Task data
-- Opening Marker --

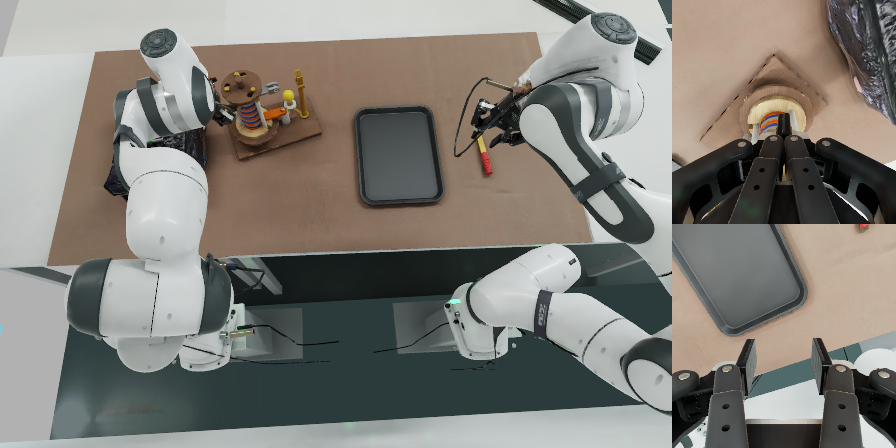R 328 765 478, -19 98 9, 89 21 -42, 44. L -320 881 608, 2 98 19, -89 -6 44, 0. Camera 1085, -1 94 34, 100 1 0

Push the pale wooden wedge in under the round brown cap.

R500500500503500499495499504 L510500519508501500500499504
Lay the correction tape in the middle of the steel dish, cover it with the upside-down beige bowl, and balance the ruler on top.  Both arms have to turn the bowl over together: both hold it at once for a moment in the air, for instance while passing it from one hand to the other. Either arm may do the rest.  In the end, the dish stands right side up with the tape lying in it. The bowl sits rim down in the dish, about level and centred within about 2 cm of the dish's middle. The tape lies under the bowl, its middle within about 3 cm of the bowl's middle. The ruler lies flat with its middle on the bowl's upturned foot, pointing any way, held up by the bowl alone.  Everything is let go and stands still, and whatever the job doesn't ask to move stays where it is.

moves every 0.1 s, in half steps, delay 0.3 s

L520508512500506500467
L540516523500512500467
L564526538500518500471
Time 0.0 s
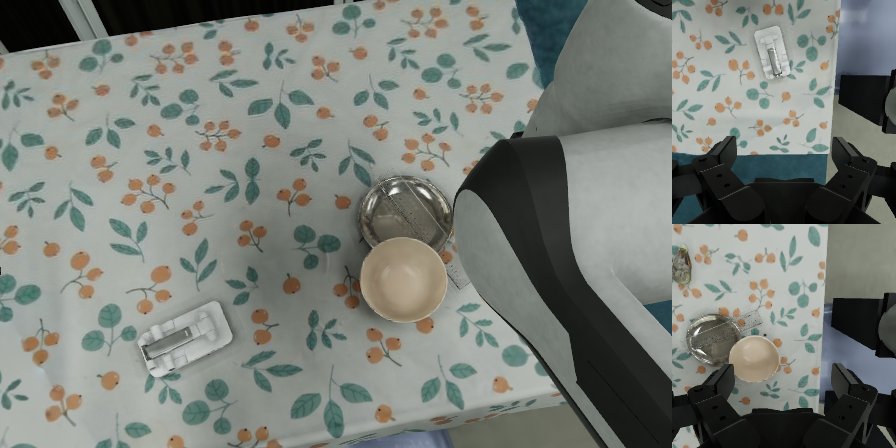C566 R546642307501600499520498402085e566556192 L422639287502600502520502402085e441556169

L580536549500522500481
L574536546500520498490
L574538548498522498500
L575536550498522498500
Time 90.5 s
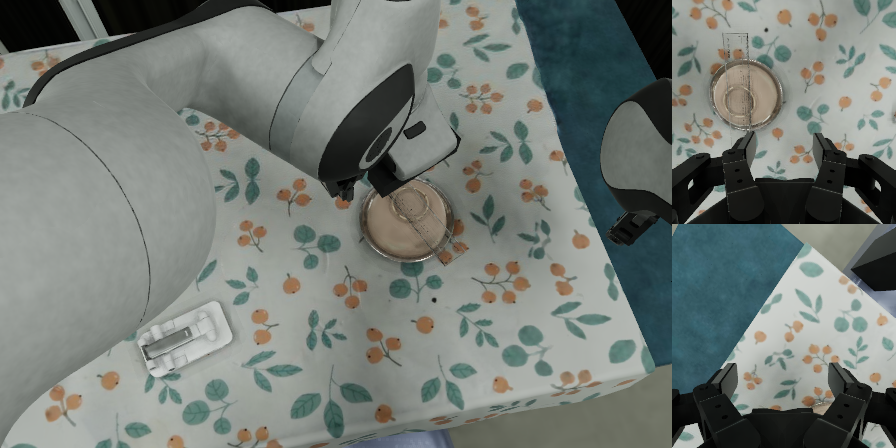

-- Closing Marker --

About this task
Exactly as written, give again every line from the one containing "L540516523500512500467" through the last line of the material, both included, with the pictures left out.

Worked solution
L540516523500512500467
L564526538500518500471
Time 0.0 s
C566 R546642307501600499520498402085e566556192 L422639287502600502520502402085e441556169

L580536549500522500481
L574536546500520498490
L574538548498522498500
L575536550498522498500
Time 90.5 s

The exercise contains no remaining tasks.